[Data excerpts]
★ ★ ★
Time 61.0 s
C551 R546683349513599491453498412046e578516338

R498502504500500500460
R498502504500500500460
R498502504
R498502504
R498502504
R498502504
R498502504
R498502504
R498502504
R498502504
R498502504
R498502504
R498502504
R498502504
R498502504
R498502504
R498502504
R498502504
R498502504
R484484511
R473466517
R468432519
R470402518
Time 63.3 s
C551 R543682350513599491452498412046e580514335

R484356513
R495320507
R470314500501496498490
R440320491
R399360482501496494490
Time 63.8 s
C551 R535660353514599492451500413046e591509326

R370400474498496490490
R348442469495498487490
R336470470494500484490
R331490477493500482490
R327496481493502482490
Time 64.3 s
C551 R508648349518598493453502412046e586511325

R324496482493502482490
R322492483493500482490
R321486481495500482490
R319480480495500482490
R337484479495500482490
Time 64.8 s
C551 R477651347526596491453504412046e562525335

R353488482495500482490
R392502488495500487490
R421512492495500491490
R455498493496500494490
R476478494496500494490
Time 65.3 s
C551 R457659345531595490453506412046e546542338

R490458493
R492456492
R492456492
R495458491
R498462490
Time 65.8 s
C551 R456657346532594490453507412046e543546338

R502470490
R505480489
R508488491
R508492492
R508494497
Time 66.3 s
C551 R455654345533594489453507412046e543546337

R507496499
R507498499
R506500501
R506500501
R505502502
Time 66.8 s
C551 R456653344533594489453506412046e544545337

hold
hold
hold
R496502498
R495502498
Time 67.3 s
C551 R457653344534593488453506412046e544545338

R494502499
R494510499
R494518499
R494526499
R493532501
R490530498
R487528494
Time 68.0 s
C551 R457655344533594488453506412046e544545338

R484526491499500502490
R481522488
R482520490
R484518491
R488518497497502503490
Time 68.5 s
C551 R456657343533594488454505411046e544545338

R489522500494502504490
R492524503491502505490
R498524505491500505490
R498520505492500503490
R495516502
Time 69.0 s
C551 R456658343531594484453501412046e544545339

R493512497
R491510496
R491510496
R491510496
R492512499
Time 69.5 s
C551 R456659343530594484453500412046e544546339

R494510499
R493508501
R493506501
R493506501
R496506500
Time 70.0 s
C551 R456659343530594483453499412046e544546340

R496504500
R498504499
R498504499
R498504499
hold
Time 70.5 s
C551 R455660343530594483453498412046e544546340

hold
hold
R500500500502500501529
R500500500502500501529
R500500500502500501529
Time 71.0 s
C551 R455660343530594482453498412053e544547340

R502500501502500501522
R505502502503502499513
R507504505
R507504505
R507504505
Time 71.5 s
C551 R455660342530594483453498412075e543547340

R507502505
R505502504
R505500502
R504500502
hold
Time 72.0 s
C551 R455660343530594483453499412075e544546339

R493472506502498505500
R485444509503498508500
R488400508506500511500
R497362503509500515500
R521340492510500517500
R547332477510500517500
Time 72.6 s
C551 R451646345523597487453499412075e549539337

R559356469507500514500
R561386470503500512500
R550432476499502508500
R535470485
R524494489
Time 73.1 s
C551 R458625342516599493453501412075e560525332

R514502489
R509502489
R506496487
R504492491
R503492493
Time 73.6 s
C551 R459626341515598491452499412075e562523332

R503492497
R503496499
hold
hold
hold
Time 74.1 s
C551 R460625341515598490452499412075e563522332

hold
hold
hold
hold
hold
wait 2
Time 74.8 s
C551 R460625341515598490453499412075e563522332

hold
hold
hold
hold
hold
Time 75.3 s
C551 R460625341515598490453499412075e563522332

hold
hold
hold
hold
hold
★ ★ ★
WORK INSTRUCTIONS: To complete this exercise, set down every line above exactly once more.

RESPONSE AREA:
Time 61.0 s
C551 R546683349513599491453498412046e578516338

R498502504500500500460
R498502504500500500460
R498502504
R498502504
R498502504
R498502504
R498502504
R498502504
R498502504
R498502504
R498502504
R498502504
R498502504
R498502504
R498502504
R498502504
R498502504
R498502504
R498502504
R484484511
R473466517
R468432519
R470402518
Time 63.3 s
C551 R543682350513599491452498412046e580514335

R484356513
R495320507
R470314500501496498490
R440320491
R399360482501496494490
Time 63.8 s
C551 R535660353514599492451500413046e591509326

R370400474498496490490
R348442469495498487490
R336470470494500484490
R331490477493500482490
R327496481493502482490
Time 64.3 s
C551 R508648349518598493453502412046e586511325

R324496482493502482490
R322492483493500482490
R321486481495500482490
R319480480495500482490
R337484479495500482490
Time 64.8 s
C551 R477651347526596491453504412046e562525335

R353488482495500482490
R392502488495500487490
R421512492495500491490
R455498493496500494490
R476478494496500494490
Time 65.3 s
C551 R457659345531595490453506412046e546542338

R490458493
R492456492
R492456492
R495458491
R498462490
Time 65.8 s
C551 R456657346532594490453507412046e543546338

R502470490
R505480489
R508488491
R508492492
R508494497
Time 66.3 s
C551 R455654345533594489453507412046e543546337

R507496499
R507498499
R506500501
R506500501
R505502502
Time 66.8 s
C551 R456653344533594489453506412046e544545337

hold
hold
hold
R496502498
R495502498
Time 67.3 s
C551 R457653344534593488453506412046e544545338

R494502499
R494510499
R494518499
R494526499
R493532501
R490530498
R487528494
Time 68.0 s
C551 R457655344533594488453506412046e544545338

R484526491499500502490
R481522488
R482520490
R484518491
R488518497497502503490
Time 68.5 s
C551 R456657343533594488454505411046e544545338

R489522500494502504490
R492524503491502505490
R498524505491500505490
R498520505492500503490
R495516502
Time 69.0 s
C551 R456658343531594484453501412046e544545339

R493512497
R491510496
R491510496
R491510496
R492512499
Time 69.5 s
C551 R456659343530594484453500412046e544546339

R494510499
R493508501
R493506501
R493506501
R496506500
Time 70.0 s
C551 R456659343530594483453499412046e544546340

R496504500
R498504499
R498504499
R498504499
hold
Time 70.5 s
C551 R455660343530594483453498412046e544546340

hold
hold
R500500500502500501529
R500500500502500501529
R500500500502500501529
Time 71.0 s
C551 R455660343530594482453498412053e544547340

R502500501502500501522
R505502502503502499513
R507504505
R507504505
R507504505
Time 71.5 s
C551 R455660342530594483453498412075e543547340

R507502505
R505502504
R505500502
R504500502
hold
Time 72.0 s
C551 R455660343530594483453499412075e544546339

R493472506502498505500
R485444509503498508500
R488400508506500511500
R497362503509500515500
R521340492510500517500
R547332477510500517500
Time 72.6 s
C551 R451646345523597487453499412075e549539337

R559356469507500514500
R561386470503500512500
R550432476499502508500
R535470485
R524494489
Time 73.1 s
C551 R458625342516599493453501412075e560525332

R514502489
R509502489
R506496487
R504492491
R503492493
Time 73.6 s
C551 R459626341515598491452499412075e562523332

R503492497
R503496499
hold
hold
hold
Time 74.1 s
C551 R460625341515598490452499412075e563522332

hold
hold
hold
hold
hold
wait 2
Time 74.8 s
C551 R460625341515598490453499412075e563522332

hold
hold
hold
hold
hold
Time 75.3 s
C551 R460625341515598490453499412075e563522332

hold
hold
hold
hold
hold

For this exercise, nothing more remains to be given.